Amale Andraos: Quando siamo stati invitati a partecipare – insieme a Ignacio Urquiza Arquitectos (IUA) – era il marzo 2020 e la città era in lockdown. Di conseguenza, una buona parte delle basi programmatiche del progetto erano il risultato dell’impegno per la comunità svolto sul campo dalle organizzazioni sociali locali prima della pandemia. Il nostro sito, nello specifico, prevedeva di ospitare uno spazio per una cyberschool e per corsi di robotica, ma anche per corsi e laboratori di serigrafia e creazione di gioielli. Con questo programma in mano e una visita al sito che l’équipe di Iua ha dovuto fare in forma semiclandestina a causa del lockdown, ci siamo lanciati in una ricerca approfondita sui Pilares esistenti, sfruttando tutto ciò che potevamo trovare in Rete in termini di immagini, fotografie di eventi e altro materiale utile a comprendere meglio gli usi di ciascun centro.

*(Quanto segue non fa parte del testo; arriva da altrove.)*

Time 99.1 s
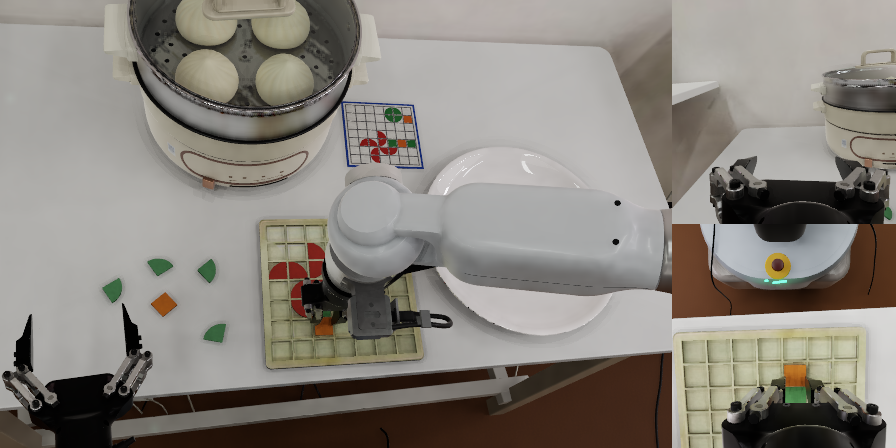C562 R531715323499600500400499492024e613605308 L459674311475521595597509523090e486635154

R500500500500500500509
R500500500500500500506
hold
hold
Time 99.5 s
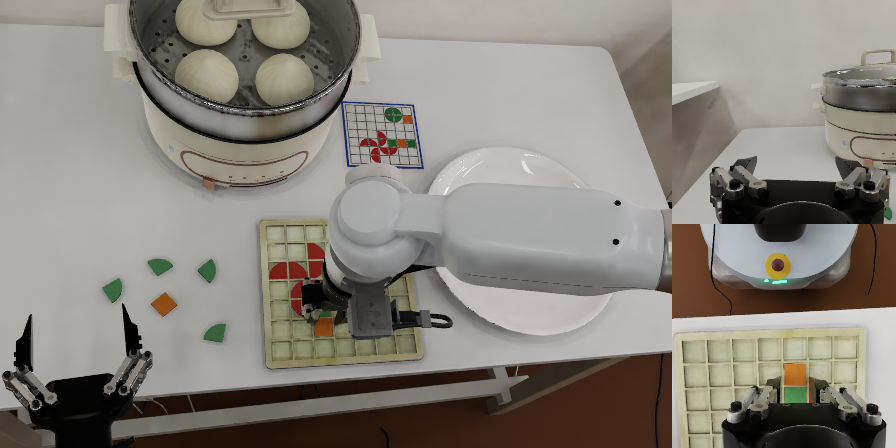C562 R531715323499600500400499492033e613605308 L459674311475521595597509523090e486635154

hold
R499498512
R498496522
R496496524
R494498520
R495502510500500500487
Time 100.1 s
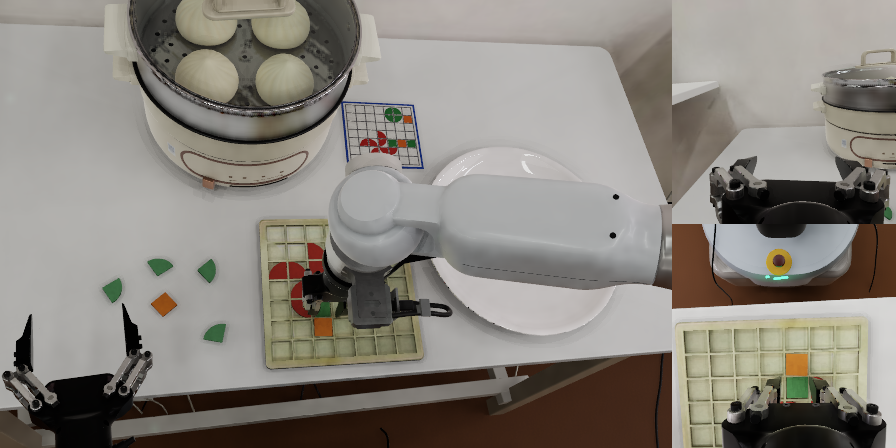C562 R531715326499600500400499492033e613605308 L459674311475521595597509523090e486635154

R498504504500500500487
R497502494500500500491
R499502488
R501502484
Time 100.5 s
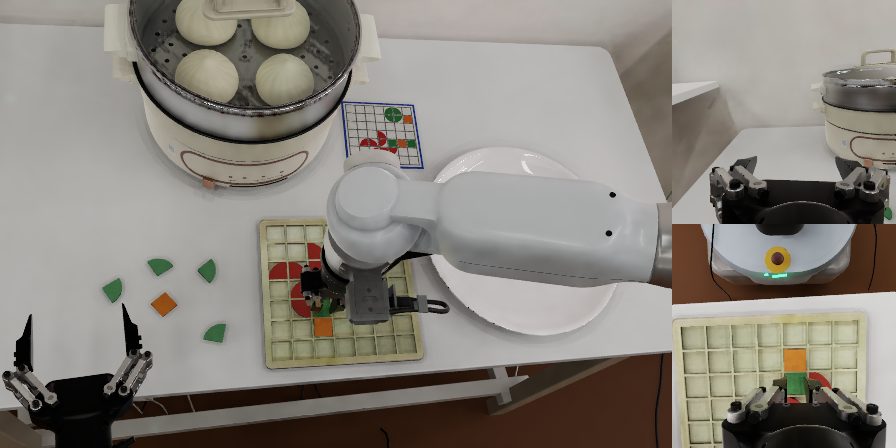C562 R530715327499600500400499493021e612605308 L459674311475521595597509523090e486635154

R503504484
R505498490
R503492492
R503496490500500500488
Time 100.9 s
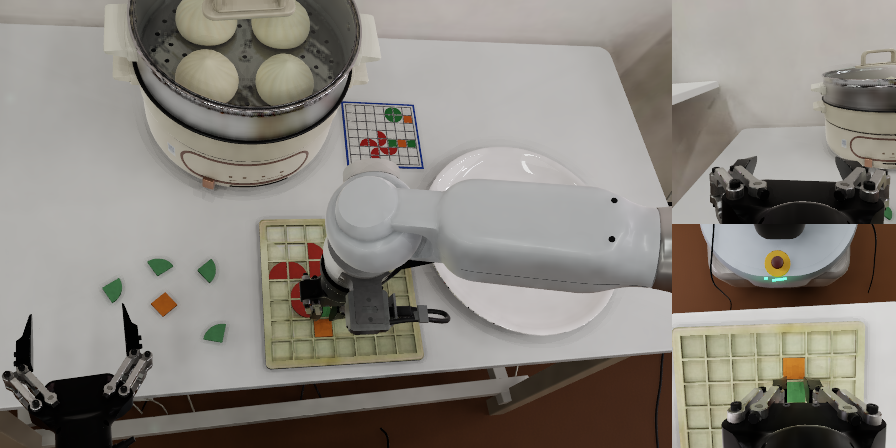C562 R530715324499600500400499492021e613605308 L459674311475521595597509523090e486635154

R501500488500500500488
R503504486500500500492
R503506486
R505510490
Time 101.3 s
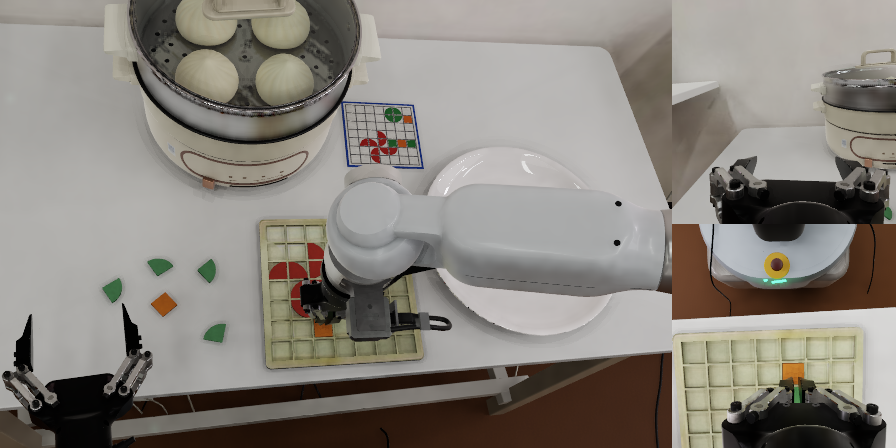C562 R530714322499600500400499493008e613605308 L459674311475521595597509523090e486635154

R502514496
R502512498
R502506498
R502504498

Attraverso questo processo, ci è apparso evidente che ciò di cui i Pilares avevano maggiormente bisogno era, in primo luogo, una connessione intima tra interno ed esterno al livello della strada – dagli accessi diretti all’esterno, verso qualsiasi spazio pubblico potesse essere sfruttato da ciascun lato – e, in secondo luogo, una completa flessibilità per consentire un adattamento organico degli spazi e incoraggiare una pluralità di usi. Ci sembrava fondamentale che i visitatori potessero appropriarsi completamente di questi spazi e trasformarli secondo le loro esigenze. Questi risultati sono stati alla base del nostro approccio: abbiamo progettato l’edificio in modo da preservare gli alberi esistenti, limitandone l’ingombro per massimizzare lo spazio esterno e la connettività tra interno ed esterno. Ne è emersa una struttura leggermente più alta, di cui sono stati fissati solo il nucleo di base e l’infrastruttura, con l’obiettivo di rendere gli spazi accessibili, dotati di servizi igienici e di angoli cottura. Il resto degli ambienti è stato concepito come continuo e flessibile.

TM: Si tratta di edifici comunitari. Quindi, in che modo pensate che una comunità – nuova o esistente – possa integrarsi in questa struttura? La programmazione prevede altri aspetti di inclusività culturale o intergenerazionale?
Dan Wood: L’aspetto più interessante – e, per certi versi, più gratificante per noi – è stato vedere che l’edificio ha subito un processo di appropriazione completamente diverso da quello che avevamo previsto. Mentre alcuni spazi sono utilizzati come da programma, in un ambiente quasi da ufficio con scrivanie e computer, altri sono stati adattati a zone per semplici incontri che vanno dalla mobilitazione politica alle serate di gioco. Nel frattempo, altre aree sono state lasciate più aperte per consentire attività fisica e lezioni: arti marziali, yoga, corsi di danza e hip-hop, dove vediamo emergere chiaramente una partecipazione intergenerazionale e la realizzazione del desiderio di uno spazio in cui vivere, muoversi e imparare.